[webkit-dev] Proposal: Remove ENABLE(MATHML)

Frédéric WANG fred.wang at free.fr
Wed Oct 25 11:31:35 PDT 2017


On 25/10/2017 19:05, Maciej Stachowiak wrote:
>
> (1) Is it at all common to use MathML with a math font specified as a web font? Can you give an example?
I can't say whether it is "common" but I guess the trick is well known
by MathML users, since unfortunately many systems do not provide math
fonts by default. I have a github repo with known fonts at
https://github.com/fred-wang/MathFonts

As an example Jacques Distler uses STIX 2 WOFF on his blog:

https://golem.ph.utexas.edu/~distler/blog/archives/002702.html
https://golem.ph.utexas.edu/~distler/blog/styles-site.css

Some people also bundle WOFF fonts in web apps or ebooks. Web fonts are
also used by browser addons e.g.
https://addons.mozilla.org/en-US/firefox/addon/mathml-fonts/ which allow
to workaround the lack of system fonts (and the impossibility to install
them for users).

Website using MathML often have a page with installation instructions
for math fonts, for example on NIST dlmf:
http://dlmf.nist.gov/help/mathml#S3

Note that I've seen similar things (WOFF fonts, addons, instructions)
for other languages in the past e.g.
https://addons.mozilla.org/en-US/firefox/addon/khmer-fonts-package/, so
again it's not specific to math.

> (2) Is it at all common to use MathML only to the extent that it's rendered fine without a math font?
Again, I'm not sure how common it is but I've seen some users happy with
basic MathML rendering for elementary calculations. I was also surprised
to see some people excited about my CSS stylesheet at
https://github.com/fred-wang/mathml.css that can render very basic math.
There are a lot of such formulas on Wikipedia, for sure for instance
https://en.wikipedia.org/wiki/Fraction_(mathematics) contains MathML
formulas that can be rendered without specialized math fonts.
> (3) In the cases above, is there usually an image fallback?
It really depends on the website. But definitely people using MathML
need some fallback (image, CSS layout, javascript layout, text etc).

How this fallback is triggered depends on the website, there is not any
real rule. IIUC, the argument mentioned earlier only considers the case
where an author would try to detect MathML support and automatically
fallback to an image otherwise. As I said, authors could also try to
detect availability of math fonts, or provide WOFF fallback (Distler's
blog), or have a page to explain how to install fonts (e.g. NIST dlmf),
or use image by default and explain how to enable MathML & install fonts
(e.g.
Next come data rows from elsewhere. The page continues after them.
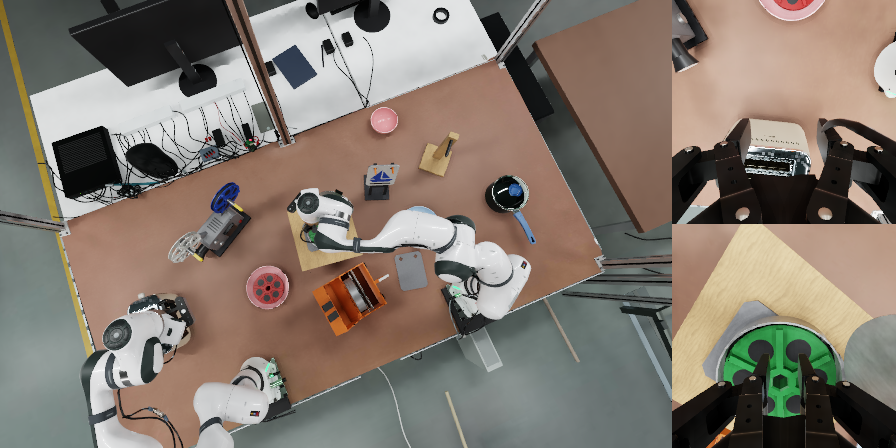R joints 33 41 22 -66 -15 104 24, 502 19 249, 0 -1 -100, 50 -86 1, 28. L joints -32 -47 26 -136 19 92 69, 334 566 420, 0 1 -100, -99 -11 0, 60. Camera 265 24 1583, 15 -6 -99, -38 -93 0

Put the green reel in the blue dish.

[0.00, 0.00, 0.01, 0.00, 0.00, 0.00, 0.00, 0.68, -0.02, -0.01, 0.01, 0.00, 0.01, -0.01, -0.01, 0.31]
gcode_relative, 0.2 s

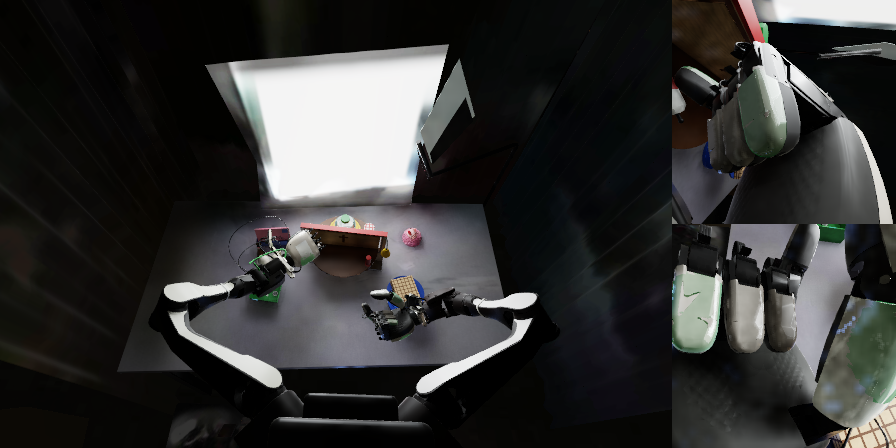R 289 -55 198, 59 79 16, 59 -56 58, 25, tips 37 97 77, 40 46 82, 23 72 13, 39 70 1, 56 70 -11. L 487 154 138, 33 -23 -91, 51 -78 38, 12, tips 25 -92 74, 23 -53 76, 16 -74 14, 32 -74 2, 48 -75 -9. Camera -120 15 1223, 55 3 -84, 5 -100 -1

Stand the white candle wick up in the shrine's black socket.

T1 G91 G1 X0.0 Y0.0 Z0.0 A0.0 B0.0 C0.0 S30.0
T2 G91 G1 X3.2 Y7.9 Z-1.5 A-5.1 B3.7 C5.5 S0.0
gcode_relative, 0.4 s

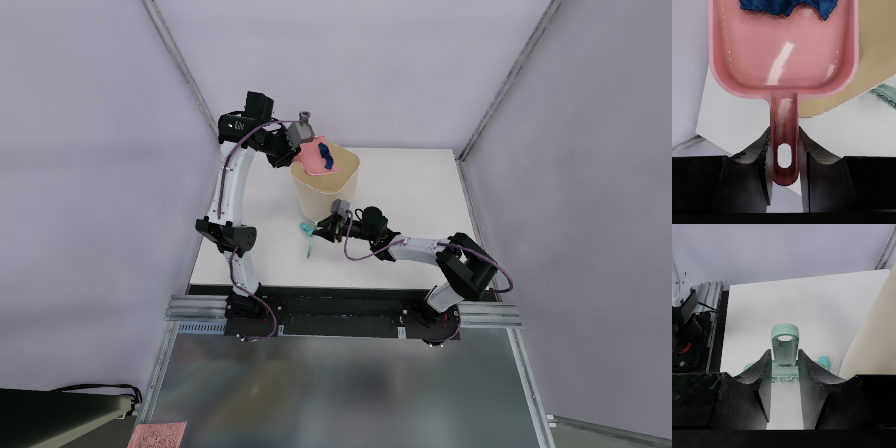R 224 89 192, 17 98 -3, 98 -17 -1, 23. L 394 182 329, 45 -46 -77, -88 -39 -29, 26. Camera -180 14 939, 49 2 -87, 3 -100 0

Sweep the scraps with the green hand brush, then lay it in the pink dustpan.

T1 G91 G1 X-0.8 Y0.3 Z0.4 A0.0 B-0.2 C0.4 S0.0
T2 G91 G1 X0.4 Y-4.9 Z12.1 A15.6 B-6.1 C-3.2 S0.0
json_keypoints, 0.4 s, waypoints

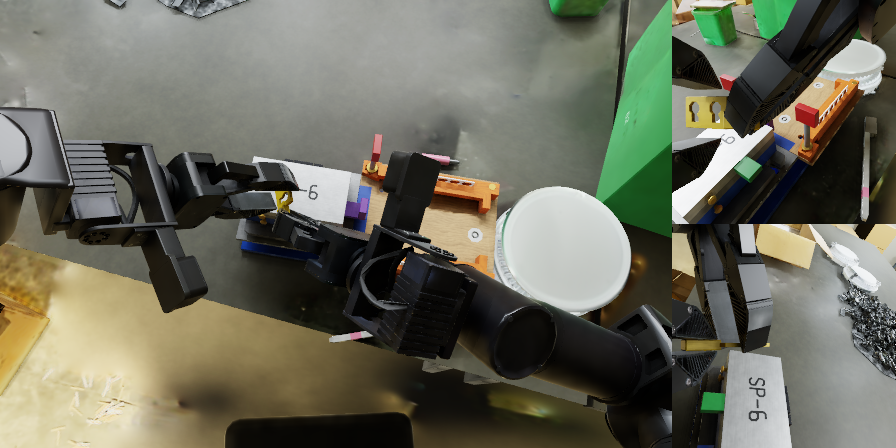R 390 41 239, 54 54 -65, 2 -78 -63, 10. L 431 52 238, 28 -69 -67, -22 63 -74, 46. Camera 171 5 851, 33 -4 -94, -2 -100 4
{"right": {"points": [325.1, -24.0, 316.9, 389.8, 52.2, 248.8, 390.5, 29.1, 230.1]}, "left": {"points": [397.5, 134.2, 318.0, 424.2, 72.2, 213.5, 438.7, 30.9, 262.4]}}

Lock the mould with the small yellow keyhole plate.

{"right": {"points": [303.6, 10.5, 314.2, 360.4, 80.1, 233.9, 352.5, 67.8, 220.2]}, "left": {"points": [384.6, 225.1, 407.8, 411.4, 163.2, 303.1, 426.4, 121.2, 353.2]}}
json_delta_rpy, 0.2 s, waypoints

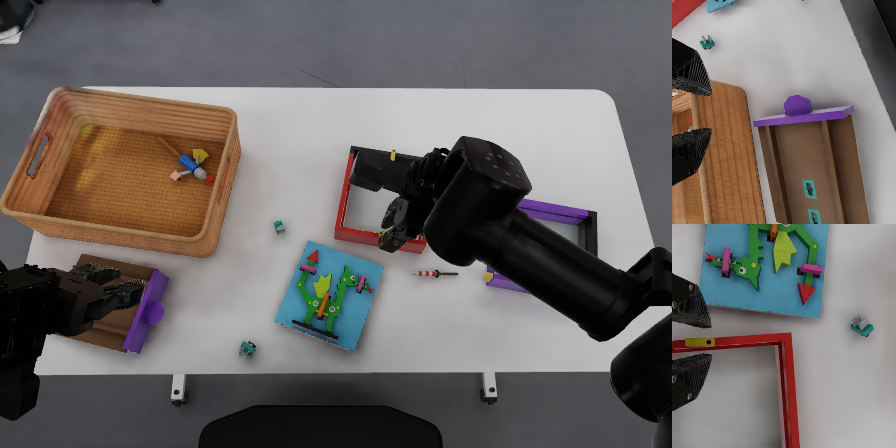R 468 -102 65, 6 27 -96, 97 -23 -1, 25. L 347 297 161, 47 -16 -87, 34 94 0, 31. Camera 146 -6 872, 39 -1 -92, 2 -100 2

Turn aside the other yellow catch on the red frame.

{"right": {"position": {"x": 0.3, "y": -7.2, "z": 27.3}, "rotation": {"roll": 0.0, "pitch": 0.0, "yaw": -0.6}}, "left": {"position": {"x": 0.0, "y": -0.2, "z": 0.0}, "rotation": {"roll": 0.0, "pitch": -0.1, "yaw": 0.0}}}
Wikipedia), or provide LaTeX fallback in an <annotation> (my blog)
or...

IMHO, platform owners should not speculate on what authors will do.
Disabling MathML just because of the lack of math fonts, does not seem a
good idea. On the one hand, if MathML is enabled page authors can still
decide to serve fallback content if they think the support is not good
enough on the user platform. On the other hand, if the platform owner
has disabled MathML, then there is no way for users/authors willing to
use MathML to force it to be enabled again...
> Why don't we wait to hear from port owners whether they would actually want to disable MathML for reason of compatibiltiy. Knowing answers to the above questions would help.
Sure. My email was to follow-up on
https://bugs.webkit.org/show_bug.cgi?id=177744 and the discussions at
the Web Engines Hackfest, so they are not forgotten. But there is no
hurry to remove the build flag for now.